Use of Protocolized Continuous Stellate Ganglion Block (SGB) Infusions for Treatment of Cerebral Vasospasm: A Case Series and Review of Literature
Andrew Valenciano1, Lindsey Carvalho1, Grace Chen1, Olabisi Sanusi1, Andrew Treister1
1Oregon Health and Science University
Objective:

To establish a protocol for continuous stellate ganglion block (SGB) infusions for treatment of subarachnoid hemorrhage-induced cerebral vasospasm.

Background:

Subarachnoid hemorrhage (SAH) represents one of the most common indications for Neuro-ICU admissions and is associated with an in-hospital mortality rate of ~20%1. One of the primary drivers of morbidity and mortality in this population is cerebral vasospasm, which is estimated to occur in about 20-30% of SAH patients2. Current treatments for cerebral vasospasm due to SAH, including triple H therapy, calcium channel blockers, and intra-arterial spasmolytics, show limited efficacy and are often short-lasting.
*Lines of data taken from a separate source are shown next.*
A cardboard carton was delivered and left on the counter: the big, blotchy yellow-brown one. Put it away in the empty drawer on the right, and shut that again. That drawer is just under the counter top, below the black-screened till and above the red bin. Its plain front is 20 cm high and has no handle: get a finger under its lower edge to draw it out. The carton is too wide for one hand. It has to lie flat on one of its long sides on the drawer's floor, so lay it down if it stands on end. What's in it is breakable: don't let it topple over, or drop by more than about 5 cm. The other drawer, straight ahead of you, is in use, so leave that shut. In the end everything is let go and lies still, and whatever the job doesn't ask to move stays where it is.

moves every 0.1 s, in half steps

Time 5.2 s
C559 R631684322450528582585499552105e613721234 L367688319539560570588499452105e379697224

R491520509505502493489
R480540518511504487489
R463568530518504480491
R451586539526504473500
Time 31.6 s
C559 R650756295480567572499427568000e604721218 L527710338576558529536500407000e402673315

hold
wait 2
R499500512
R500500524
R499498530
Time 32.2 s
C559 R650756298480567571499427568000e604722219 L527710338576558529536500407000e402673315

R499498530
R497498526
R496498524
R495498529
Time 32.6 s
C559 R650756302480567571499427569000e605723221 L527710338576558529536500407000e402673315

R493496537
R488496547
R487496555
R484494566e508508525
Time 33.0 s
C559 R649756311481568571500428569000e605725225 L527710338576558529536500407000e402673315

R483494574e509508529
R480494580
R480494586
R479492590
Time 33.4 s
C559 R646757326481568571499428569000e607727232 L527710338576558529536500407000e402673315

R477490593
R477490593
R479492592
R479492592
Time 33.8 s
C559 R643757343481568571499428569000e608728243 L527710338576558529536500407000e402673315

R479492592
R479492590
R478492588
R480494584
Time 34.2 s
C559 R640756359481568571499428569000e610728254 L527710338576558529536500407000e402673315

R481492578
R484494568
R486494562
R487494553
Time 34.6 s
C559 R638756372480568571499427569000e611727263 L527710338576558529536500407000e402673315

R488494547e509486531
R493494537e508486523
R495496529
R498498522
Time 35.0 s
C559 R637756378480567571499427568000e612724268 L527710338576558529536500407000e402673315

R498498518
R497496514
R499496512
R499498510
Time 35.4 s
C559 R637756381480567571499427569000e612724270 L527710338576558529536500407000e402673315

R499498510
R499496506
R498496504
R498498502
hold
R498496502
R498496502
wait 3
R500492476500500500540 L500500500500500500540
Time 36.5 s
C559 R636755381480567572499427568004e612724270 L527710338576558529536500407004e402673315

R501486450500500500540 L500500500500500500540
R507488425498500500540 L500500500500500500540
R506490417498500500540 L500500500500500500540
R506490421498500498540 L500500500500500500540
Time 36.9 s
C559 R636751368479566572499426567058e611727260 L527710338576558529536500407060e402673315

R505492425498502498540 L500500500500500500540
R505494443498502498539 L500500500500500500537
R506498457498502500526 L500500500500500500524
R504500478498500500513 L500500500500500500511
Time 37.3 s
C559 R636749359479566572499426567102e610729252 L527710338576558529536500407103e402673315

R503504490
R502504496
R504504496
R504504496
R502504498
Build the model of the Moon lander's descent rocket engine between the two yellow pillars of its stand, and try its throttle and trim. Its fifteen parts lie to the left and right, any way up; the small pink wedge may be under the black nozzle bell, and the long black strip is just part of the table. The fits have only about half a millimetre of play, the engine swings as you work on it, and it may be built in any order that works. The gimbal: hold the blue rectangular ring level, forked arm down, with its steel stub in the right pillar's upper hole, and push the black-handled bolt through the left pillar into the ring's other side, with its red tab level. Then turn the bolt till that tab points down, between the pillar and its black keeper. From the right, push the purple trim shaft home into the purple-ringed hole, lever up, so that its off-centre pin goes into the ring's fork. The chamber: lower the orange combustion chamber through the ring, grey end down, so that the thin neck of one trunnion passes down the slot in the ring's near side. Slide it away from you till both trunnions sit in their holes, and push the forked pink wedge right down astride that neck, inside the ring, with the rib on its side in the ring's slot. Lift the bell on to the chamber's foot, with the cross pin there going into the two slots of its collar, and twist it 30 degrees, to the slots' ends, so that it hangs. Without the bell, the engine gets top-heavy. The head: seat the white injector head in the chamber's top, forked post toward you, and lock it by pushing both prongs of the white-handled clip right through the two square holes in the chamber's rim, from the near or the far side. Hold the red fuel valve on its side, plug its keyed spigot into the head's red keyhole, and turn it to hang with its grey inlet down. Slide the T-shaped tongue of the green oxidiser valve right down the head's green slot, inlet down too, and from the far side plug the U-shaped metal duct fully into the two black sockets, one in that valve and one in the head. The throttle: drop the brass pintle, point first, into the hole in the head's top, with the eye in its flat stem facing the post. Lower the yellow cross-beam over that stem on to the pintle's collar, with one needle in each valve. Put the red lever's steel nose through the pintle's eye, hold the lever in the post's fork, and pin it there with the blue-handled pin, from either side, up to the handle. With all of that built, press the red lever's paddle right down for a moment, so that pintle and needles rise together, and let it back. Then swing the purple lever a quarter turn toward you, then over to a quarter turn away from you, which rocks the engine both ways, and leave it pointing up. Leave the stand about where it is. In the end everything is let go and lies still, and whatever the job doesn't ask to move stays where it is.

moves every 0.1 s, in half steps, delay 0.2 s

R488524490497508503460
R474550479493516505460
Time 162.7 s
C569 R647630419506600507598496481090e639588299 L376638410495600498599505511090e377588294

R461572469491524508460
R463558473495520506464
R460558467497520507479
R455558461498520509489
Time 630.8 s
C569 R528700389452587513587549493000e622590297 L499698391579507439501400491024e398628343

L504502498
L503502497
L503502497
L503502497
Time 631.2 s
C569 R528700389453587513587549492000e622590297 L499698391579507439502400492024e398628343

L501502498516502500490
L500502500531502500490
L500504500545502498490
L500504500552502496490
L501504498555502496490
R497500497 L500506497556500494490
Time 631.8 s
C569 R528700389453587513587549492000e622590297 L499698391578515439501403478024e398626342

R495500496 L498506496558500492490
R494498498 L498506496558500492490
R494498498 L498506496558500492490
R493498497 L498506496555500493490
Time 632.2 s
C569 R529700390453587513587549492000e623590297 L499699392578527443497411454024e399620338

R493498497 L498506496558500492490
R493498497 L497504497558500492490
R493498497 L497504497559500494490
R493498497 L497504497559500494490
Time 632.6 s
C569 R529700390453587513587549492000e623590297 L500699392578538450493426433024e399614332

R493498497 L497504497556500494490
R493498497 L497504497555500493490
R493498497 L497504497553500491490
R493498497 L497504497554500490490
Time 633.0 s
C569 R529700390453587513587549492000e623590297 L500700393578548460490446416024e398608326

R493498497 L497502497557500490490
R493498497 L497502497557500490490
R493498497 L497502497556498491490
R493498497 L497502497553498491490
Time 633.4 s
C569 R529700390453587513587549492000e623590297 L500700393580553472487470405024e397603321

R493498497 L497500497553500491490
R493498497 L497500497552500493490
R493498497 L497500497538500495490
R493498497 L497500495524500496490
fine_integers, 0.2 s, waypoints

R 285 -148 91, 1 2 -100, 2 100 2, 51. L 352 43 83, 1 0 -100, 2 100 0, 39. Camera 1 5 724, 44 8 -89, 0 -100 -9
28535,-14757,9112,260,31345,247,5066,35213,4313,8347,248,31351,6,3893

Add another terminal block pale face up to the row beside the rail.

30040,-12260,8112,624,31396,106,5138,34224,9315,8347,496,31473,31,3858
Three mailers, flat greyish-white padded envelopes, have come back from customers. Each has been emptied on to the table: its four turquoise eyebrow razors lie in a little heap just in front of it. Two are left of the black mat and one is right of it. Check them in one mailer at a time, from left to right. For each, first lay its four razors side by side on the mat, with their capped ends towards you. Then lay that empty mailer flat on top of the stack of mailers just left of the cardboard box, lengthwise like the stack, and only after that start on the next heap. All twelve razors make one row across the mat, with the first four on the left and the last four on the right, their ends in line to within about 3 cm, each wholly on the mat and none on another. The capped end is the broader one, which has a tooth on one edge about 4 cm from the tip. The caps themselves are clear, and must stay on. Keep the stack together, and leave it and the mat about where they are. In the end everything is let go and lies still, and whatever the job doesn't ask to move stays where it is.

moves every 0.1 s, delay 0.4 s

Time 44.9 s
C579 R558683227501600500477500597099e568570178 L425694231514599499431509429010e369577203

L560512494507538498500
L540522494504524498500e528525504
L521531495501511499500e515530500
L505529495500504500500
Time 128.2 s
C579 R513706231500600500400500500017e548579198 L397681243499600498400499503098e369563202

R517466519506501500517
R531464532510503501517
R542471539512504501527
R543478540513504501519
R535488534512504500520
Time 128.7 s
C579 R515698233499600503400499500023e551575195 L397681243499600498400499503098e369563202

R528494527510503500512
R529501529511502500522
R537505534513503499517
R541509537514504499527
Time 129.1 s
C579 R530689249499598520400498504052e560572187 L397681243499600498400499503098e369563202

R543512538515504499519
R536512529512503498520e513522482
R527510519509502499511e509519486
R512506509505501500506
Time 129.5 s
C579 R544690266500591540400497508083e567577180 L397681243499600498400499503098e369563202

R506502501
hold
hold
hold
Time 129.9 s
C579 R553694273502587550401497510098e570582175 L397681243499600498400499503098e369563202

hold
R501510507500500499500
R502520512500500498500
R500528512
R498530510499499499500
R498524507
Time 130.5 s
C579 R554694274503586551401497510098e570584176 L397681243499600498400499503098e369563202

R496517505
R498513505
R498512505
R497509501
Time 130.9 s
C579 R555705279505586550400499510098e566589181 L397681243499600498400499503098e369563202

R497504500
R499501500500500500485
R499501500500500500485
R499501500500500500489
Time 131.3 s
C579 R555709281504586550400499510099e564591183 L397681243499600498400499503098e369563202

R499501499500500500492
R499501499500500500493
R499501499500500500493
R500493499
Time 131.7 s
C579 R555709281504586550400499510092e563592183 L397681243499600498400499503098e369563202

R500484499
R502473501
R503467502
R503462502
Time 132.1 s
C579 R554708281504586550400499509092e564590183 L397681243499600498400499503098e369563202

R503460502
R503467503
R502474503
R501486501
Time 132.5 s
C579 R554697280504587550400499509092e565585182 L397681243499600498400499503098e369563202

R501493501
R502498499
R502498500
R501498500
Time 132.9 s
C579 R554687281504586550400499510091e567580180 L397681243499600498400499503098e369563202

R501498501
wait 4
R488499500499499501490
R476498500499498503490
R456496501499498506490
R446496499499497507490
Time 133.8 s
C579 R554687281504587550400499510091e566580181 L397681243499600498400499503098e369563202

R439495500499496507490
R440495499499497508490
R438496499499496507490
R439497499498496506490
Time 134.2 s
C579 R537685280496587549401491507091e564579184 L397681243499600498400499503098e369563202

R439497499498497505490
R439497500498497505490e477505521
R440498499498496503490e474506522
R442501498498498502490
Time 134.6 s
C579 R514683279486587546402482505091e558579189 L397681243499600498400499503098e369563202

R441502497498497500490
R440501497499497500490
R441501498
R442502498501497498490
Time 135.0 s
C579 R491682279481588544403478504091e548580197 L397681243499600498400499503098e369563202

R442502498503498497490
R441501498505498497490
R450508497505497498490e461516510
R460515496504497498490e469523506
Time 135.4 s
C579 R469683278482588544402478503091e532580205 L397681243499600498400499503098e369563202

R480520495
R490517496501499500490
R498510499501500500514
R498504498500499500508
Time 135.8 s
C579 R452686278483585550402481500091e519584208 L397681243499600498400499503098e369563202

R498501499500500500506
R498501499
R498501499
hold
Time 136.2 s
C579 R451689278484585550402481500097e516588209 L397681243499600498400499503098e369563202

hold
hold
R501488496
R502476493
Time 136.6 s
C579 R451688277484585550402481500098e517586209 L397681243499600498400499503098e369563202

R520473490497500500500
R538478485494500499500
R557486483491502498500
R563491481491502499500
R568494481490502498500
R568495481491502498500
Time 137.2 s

While some evidence demonstrates efficacy of single dose or sequential SGB3,4, very few studies have utilized continuous stellate ganglion blocks for prolonged treatment of cerebral vasospasm, and no standardized SGB protocol has been established specifically for SAH-associated vasospasm.

Design/Methods:

We propose a standardized protocol for initiating continuous SGB infusions in patients with SAH and subsequent cerebral vasospasm based on retrospective data from patients admitted at our institution and review of literature. 

Results:

We identified 7 patients who met criteria for inclusion. Patients were indicated for SGB infusion if they displayed clinical evidence of moderate or severe cerebral vasospasm that was minimally responsive to standard measures. Patients underwent ultrasound-guided continuous stellate ganglion block at level of C6 or C7 transverse processes, ipsilateral to the vasospastic intracranial vessel. They subsequently were treated with a bolus of 0.5% ropivacaine 5-10 mL, followed by an infusion of 0.2% ropivacaine 4-10 mL/hr. Presence of ipsilateral Horner’s syndrome was documented for each patient to ensure successful placement, and daily Transcranial Doppler values and clinical exam were monitored.

Conclusions:

Continuous SGB infusions are a well-tolerated, relatively non-invasive, and possibly more sustained method for treatment of severe SAH-induced cerebral vasospasm. Further study is required to assess SGB efficacy as a stand-alone, adjunctive, and/or prophylactic treatment for cerebral vasospasm.